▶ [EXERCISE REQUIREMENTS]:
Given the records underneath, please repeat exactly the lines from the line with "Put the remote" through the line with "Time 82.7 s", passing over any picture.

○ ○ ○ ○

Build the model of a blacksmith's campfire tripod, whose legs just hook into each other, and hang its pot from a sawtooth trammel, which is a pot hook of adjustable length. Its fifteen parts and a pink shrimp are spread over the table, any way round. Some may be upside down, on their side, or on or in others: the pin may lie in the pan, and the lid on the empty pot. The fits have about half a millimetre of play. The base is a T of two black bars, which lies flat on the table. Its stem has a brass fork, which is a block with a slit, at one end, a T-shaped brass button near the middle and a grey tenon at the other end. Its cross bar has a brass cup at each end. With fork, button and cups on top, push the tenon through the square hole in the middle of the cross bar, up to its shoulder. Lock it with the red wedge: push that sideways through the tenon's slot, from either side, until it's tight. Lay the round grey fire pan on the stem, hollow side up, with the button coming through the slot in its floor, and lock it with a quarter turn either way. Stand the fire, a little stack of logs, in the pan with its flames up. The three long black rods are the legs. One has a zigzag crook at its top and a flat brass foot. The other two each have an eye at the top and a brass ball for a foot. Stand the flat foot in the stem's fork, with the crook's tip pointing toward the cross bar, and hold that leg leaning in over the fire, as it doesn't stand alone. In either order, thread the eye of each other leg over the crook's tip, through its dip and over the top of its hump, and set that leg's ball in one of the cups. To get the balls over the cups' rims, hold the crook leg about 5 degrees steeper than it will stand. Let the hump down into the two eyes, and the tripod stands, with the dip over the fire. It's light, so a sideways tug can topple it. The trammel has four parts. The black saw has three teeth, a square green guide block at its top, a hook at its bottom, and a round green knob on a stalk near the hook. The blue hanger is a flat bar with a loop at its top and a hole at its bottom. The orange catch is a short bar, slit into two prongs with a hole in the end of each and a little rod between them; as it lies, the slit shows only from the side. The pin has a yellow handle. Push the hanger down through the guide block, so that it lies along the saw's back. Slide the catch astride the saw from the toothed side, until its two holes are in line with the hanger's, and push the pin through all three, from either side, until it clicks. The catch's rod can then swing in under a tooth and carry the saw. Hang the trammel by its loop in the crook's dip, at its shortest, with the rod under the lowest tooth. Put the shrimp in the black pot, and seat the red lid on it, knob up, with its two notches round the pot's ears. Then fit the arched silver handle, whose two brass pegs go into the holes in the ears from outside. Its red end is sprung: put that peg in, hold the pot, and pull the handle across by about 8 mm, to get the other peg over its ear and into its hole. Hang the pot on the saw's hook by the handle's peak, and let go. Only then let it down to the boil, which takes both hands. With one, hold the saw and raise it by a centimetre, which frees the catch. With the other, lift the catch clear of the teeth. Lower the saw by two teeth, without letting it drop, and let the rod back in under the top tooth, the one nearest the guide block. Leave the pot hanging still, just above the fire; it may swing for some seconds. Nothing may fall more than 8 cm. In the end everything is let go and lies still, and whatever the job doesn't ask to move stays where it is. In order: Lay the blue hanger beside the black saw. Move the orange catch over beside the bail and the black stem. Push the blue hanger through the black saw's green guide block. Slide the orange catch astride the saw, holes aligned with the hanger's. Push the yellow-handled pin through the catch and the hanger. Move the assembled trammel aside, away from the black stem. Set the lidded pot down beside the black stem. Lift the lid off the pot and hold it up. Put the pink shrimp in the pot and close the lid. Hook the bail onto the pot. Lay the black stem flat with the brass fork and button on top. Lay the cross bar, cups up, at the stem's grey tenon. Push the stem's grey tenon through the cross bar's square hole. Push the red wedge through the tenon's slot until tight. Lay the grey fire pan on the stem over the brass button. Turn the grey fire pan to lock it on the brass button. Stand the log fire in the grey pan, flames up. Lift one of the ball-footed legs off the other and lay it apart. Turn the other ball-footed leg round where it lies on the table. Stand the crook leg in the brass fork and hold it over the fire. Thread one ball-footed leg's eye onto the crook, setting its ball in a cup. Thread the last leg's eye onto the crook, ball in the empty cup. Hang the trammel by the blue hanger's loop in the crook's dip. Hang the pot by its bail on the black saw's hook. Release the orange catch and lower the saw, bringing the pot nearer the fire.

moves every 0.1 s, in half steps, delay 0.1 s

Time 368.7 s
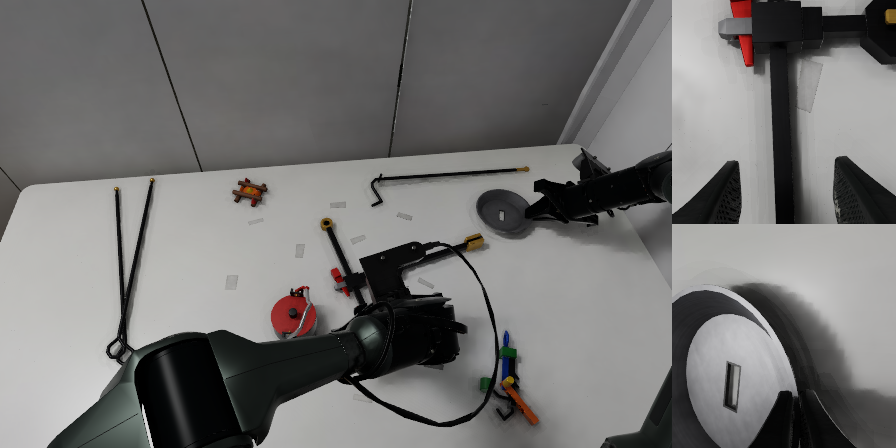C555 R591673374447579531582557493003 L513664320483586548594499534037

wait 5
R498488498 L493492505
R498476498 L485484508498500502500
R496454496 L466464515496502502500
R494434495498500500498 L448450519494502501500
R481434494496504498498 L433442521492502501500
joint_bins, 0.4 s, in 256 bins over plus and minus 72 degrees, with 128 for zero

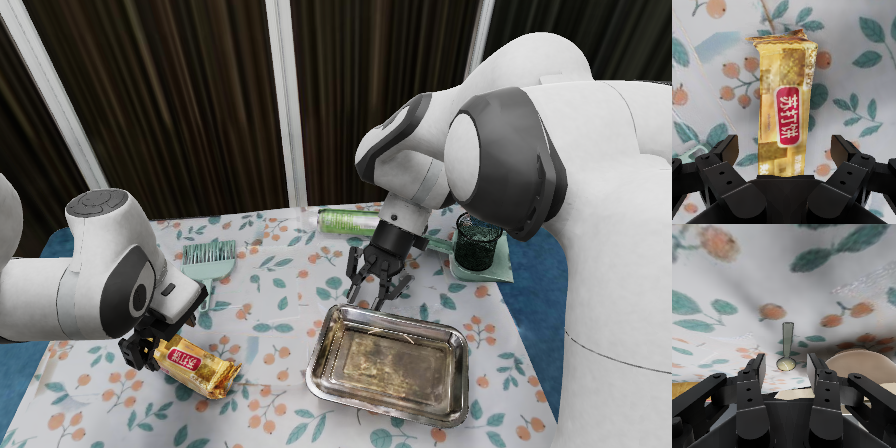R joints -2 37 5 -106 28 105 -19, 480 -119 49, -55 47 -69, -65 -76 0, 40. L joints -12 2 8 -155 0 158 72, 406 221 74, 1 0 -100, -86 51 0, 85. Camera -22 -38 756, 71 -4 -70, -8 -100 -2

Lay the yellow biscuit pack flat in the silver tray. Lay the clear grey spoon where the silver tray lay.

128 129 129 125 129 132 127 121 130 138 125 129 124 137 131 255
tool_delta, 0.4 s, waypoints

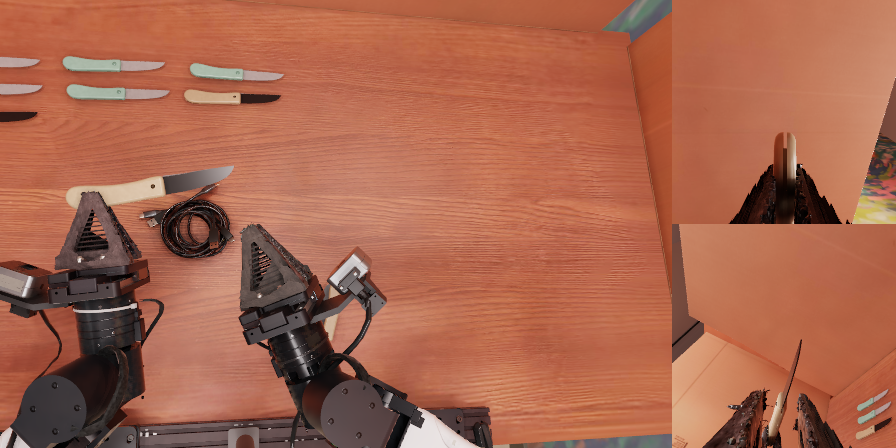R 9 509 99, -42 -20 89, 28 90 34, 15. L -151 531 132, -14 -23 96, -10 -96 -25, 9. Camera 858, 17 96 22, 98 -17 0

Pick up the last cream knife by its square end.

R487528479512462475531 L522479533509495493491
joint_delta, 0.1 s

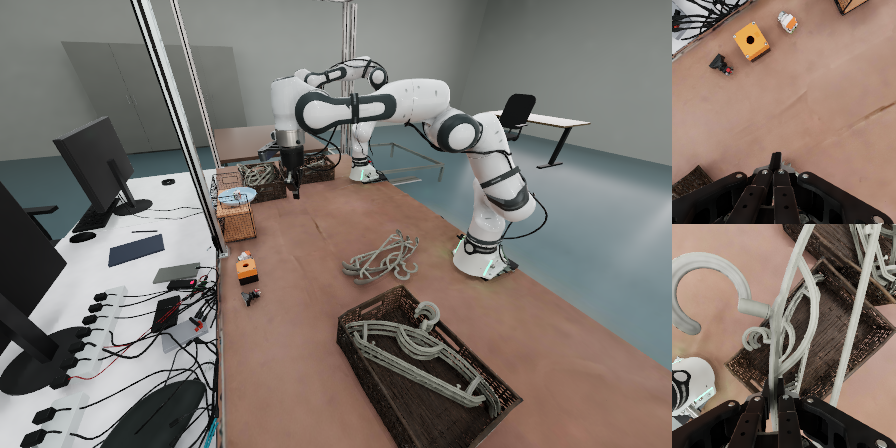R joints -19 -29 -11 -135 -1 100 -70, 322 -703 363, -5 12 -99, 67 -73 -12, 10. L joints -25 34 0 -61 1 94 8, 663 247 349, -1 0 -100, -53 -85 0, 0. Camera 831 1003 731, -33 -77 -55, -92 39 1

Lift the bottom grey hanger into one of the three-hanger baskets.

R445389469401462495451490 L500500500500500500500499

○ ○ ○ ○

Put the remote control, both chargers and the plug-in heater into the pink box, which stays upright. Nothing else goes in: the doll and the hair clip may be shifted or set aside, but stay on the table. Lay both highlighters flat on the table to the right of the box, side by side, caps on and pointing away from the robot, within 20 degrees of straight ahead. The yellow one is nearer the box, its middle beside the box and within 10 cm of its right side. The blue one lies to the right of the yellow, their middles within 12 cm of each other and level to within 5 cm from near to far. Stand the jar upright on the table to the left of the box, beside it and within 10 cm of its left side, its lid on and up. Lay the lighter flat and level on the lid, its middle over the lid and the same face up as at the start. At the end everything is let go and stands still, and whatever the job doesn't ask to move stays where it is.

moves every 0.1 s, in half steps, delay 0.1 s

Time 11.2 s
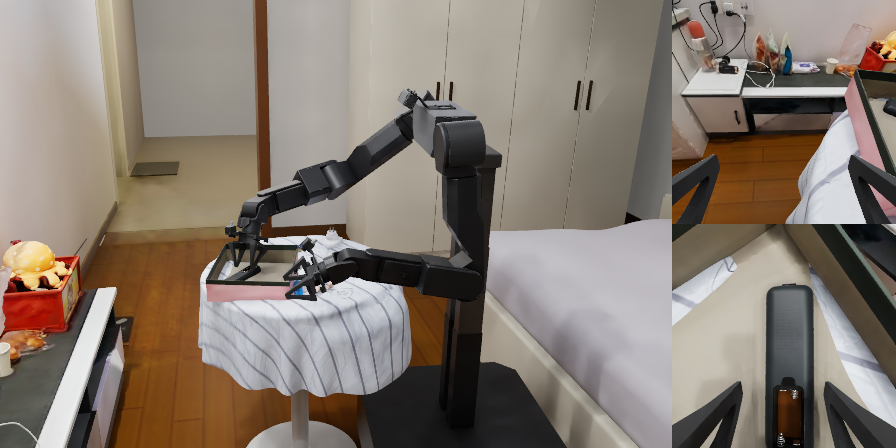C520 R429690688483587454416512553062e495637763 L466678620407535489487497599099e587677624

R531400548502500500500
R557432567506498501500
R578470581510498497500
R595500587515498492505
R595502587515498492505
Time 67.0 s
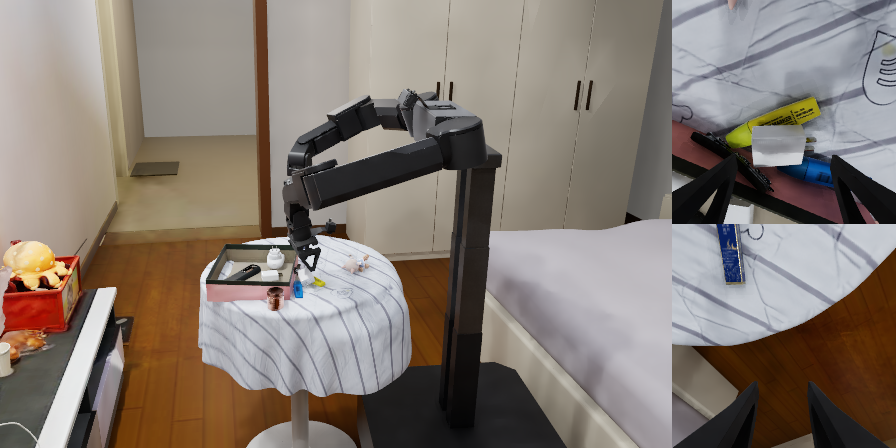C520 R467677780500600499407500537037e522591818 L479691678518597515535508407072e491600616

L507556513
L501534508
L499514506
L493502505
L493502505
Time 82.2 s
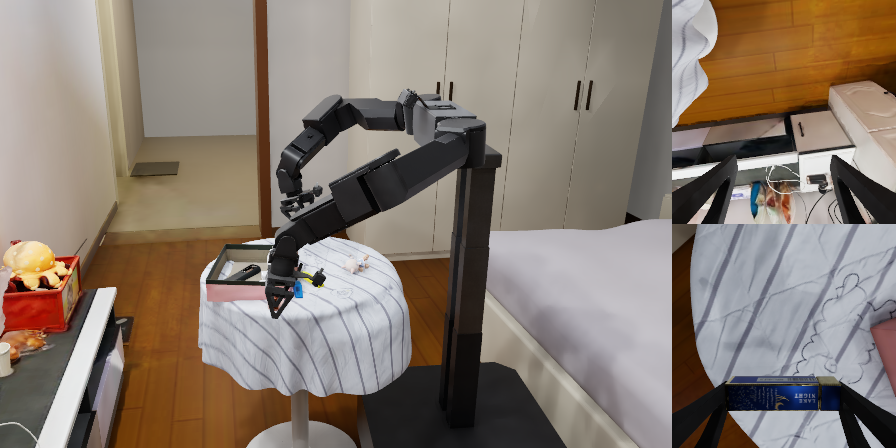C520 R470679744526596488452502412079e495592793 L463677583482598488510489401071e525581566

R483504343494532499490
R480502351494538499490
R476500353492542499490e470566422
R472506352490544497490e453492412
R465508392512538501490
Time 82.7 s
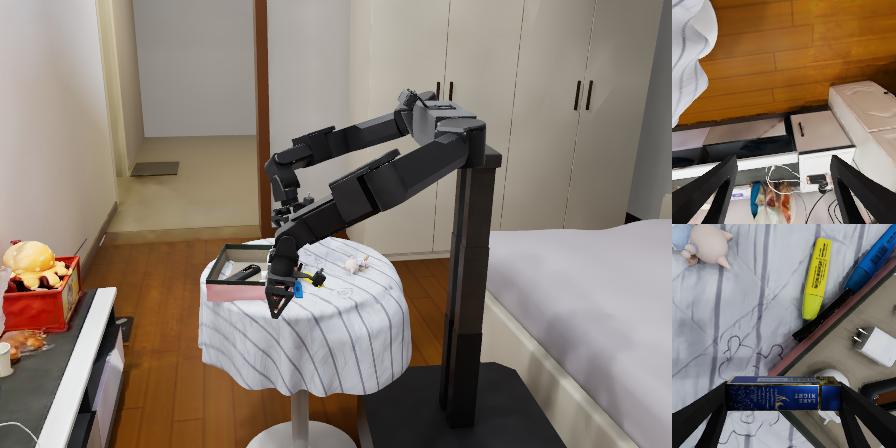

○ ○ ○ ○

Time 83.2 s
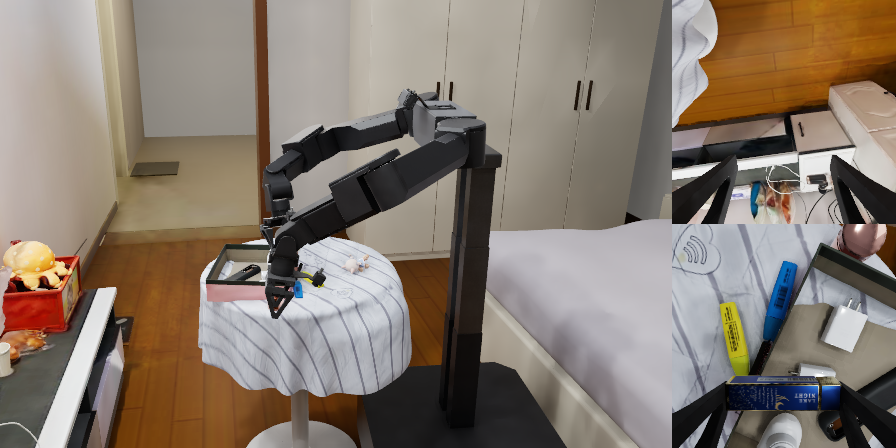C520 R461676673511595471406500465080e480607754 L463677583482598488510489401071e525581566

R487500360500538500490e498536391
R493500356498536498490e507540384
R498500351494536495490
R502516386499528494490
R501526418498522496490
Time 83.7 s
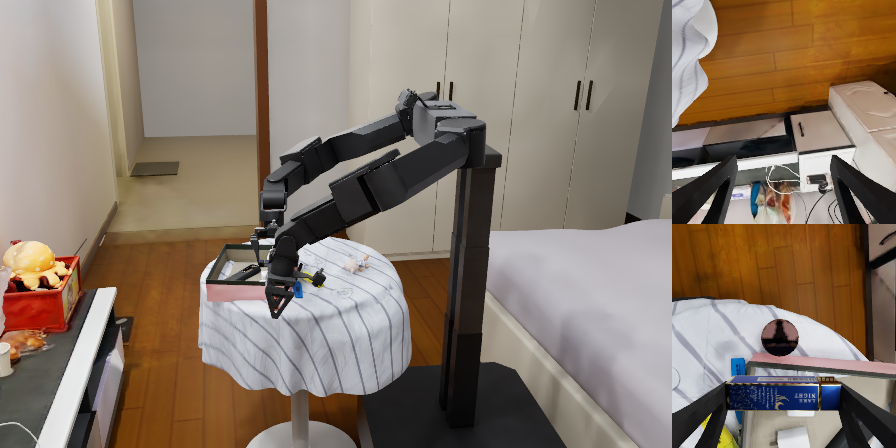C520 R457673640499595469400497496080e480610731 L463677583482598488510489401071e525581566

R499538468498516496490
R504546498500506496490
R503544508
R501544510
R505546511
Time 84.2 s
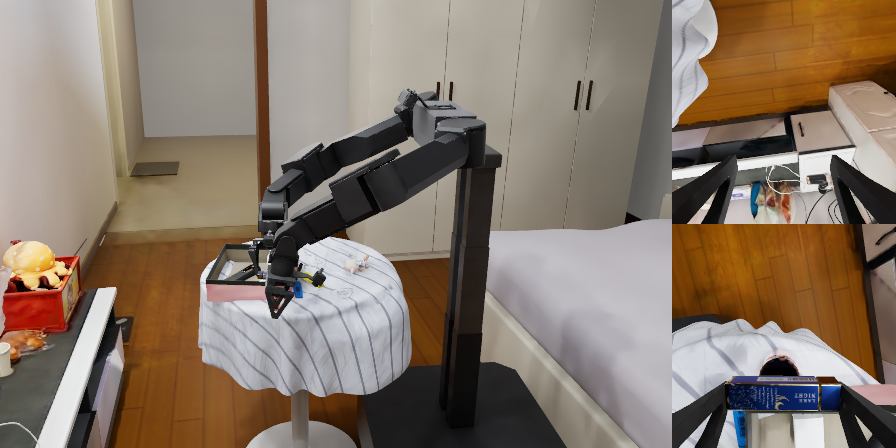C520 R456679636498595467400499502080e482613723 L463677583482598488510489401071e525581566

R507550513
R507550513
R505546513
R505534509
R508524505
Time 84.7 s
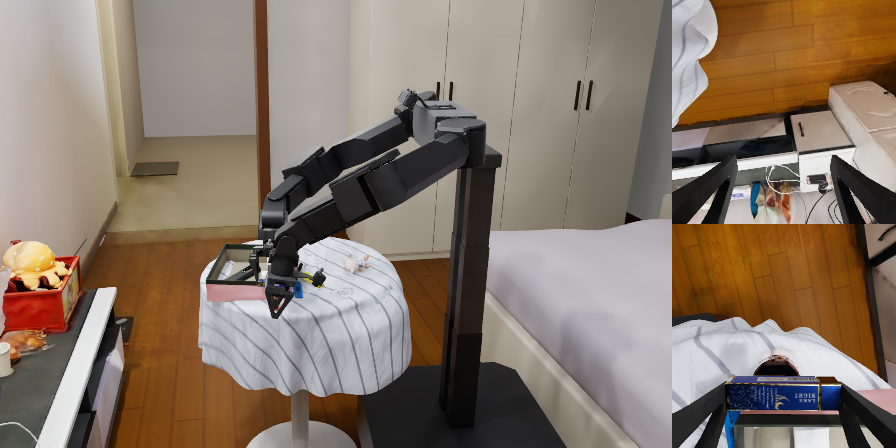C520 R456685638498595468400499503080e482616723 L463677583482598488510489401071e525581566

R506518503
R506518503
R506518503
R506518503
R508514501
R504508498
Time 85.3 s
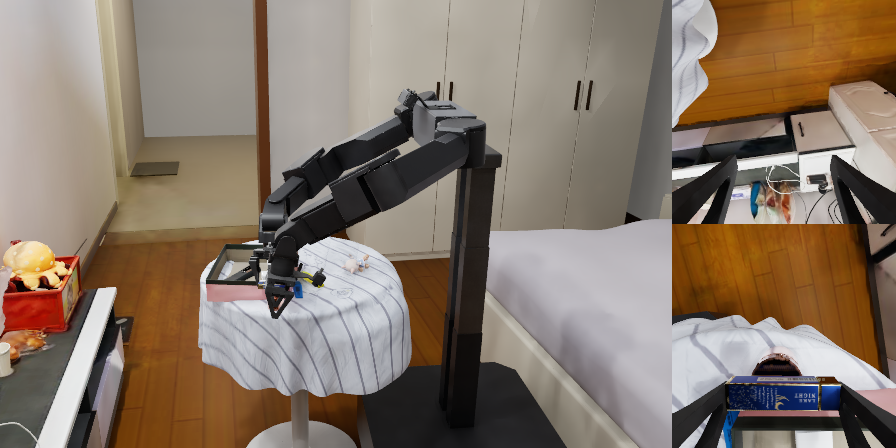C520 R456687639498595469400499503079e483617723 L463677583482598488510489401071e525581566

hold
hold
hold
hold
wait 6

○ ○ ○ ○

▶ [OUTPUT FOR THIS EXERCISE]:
Put the remote control, both chargers and the plug-in heater into the pink box, which stays upright. Nothing else goes in: the doll and the hair clip may be shifted or set aside, but stay on the table. Lay both highlighters flat on the table to the right of the box, side by side, caps on and pointing away from the robot, within 20 degrees of straight ahead. The yellow one is nearer the box, its middle beside the box and within 10 cm of its right side. The blue one lies to the right of the yellow, their middles within 12 cm of each other and level to within 5 cm from near to far. Stand the jar upright on the table to the left of the box, beside it and within 10 cm of its left side, its lid on and up. Lay the lighter flat and level on the lid, its middle over the lid and the same face up as at the start. At the end everything is let go and stands still, and whatever the job doesn't ask to move stays where it is.

moves every 0.1 s, in half steps, delay 0.1 s

Time 11.2 s
C520 R429690688483587454416512553062e495637763 L466678620407535489487497599099e587677624

R531400548502500500500
R557432567506498501500
R578470581510498497500
R595500587515498492505
R595502587515498492505
Time 67.0 s
C520 R467677780500600499407500537037e522591818 L479691678518597515535508407072e491600616

L507556513
L501534508
L499514506
L493502505
L493502505
Time 82.2 s
C520 R470679744526596488452502412079e495592793 L463677583482598488510489401071e525581566

R483504343494532499490
R480502351494538499490
R476500353492542499490e470566422
R472506352490544497490e453492412
R465508392512538501490
Time 82.7 s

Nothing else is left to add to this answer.